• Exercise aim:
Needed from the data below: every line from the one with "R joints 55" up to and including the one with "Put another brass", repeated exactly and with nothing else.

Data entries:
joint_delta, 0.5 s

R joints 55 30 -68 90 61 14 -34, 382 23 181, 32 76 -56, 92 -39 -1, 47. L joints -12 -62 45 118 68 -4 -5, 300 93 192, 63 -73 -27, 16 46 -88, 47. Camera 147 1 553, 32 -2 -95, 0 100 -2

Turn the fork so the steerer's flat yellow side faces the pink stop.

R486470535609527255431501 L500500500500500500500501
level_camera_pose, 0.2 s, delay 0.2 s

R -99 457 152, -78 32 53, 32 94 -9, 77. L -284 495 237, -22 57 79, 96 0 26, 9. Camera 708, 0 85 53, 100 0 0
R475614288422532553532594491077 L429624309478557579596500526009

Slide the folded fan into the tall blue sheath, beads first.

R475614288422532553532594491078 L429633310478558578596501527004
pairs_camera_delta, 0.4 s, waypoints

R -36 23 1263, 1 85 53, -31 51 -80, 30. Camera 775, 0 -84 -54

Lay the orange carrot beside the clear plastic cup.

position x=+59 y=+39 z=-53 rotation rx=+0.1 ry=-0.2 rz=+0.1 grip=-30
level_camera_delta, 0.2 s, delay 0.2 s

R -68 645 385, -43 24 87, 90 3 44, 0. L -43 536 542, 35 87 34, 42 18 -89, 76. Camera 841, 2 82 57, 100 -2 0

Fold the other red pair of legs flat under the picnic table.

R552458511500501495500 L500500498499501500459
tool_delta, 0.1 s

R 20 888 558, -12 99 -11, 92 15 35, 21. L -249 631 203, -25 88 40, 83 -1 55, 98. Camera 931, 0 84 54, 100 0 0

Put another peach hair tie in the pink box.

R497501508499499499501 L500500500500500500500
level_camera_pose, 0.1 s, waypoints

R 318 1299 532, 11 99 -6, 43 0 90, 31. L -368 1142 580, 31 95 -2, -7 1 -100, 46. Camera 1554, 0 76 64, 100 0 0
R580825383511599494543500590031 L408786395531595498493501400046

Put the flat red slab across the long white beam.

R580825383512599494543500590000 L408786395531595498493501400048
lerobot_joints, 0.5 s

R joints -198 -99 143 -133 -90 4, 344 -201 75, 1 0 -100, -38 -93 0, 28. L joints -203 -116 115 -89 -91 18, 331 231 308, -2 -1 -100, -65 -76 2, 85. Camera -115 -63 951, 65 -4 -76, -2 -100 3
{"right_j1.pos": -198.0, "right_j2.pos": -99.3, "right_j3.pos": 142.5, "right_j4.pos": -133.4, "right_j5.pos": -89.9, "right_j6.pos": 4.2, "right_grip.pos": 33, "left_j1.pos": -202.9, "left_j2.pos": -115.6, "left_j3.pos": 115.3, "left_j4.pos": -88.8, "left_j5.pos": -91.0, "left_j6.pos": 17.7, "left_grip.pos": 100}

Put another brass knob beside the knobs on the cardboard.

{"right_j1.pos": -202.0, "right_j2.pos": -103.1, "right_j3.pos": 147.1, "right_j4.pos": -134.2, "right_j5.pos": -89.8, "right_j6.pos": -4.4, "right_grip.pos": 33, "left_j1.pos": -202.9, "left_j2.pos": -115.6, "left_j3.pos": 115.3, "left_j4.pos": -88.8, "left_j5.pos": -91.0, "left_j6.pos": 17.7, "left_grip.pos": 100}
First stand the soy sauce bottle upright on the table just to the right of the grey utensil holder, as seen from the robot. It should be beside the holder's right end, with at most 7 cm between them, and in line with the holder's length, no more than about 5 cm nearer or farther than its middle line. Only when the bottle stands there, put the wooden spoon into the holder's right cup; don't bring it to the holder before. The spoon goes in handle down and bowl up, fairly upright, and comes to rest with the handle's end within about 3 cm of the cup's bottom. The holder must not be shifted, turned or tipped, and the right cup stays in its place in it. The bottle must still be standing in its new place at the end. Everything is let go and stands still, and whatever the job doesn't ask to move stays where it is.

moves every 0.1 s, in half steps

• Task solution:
R joints 55 30 -68 90 61 14 -34, 382 23 181, 32 76 -56, 92 -39 -1, 47. L joints -12 -62 45 118 68 -4 -5, 300 93 192, 63 -73 -27, 16 46 -88, 47. Camera 147 1 553, 32 -2 -95, 0 100 -2

Turn the fork so the steerer's flat yellow side faces the pink stop.

R486470535609527255431501 L500500500500500500500501
level_camera_pose, 0.2 s, delay 0.2 s

R -99 457 152, -78 32 53, 32 94 -9, 77. L -284 495 237, -22 57 79, 96 0 26, 9. Camera 708, 0 85 53, 100 0 0
R475614288422532553532594491077 L429624309478557579596500526009

Slide the folded fan into the tall blue sheath, beads first.

R475614288422532553532594491078 L429633310478558578596501527004
pairs_camera_delta, 0.4 s, waypoints

R -36 23 1263, 1 85 53, -31 51 -80, 30. Camera 775, 0 -84 -54

Lay the orange carrot beside the clear plastic cup.

position x=+59 y=+39 z=-53 rotation rx=+0.1 ry=-0.2 rz=+0.1 grip=-30
level_camera_delta, 0.2 s, delay 0.2 s

R -68 645 385, -43 24 87, 90 3 44, 0. L -43 536 542, 35 87 34, 42 18 -89, 76. Camera 841, 2 82 57, 100 -2 0

Fold the other red pair of legs flat under the picnic table.

R552458511500501495500 L500500498499501500459
tool_delta, 0.1 s

R 20 888 558, -12 99 -11, 92 15 35, 21. L -249 631 203, -25 88 40, 83 -1 55, 98. Camera 931, 0 84 54, 100 0 0

Put another peach hair tie in the pink box.

R497501508499499499501 L500500500500500500500
level_camera_pose, 0.1 s, waypoints

R 318 1299 532, 11 99 -6, 43 0 90, 31. L -368 1142 580, 31 95 -2, -7 1 -100, 46. Camera 1554, 0 76 64, 100 0 0
R580825383511599494543500590031 L408786395531595498493501400046

Put the flat red slab across the long white beam.

R580825383512599494543500590000 L408786395531595498493501400048
lerobot_joints, 0.5 s

R joints -198 -99 143 -133 -90 4, 344 -201 75, 1 0 -100, -38 -93 0, 28. L joints -203 -116 115 -89 -91 18, 331 231 308, -2 -1 -100, -65 -76 2, 85. Camera -115 -63 951, 65 -4 -76, -2 -100 3
{"right_j1.pos": -198.0, "right_j2.pos": -99.3, "right_j3.pos": 142.5, "right_j4.pos": -133.4, "right_j5.pos": -89.9, "right_j6.pos": 4.2, "right_grip.pos": 33, "left_j1.pos": -202.9, "left_j2.pos": -115.6, "left_j3.pos": 115.3, "left_j4.pos": -88.8, "left_j5.pos": -91.0, "left_j6.pos": 17.7, "left_grip.pos": 100}

Put another brass knob beside the knobs on the cardboard.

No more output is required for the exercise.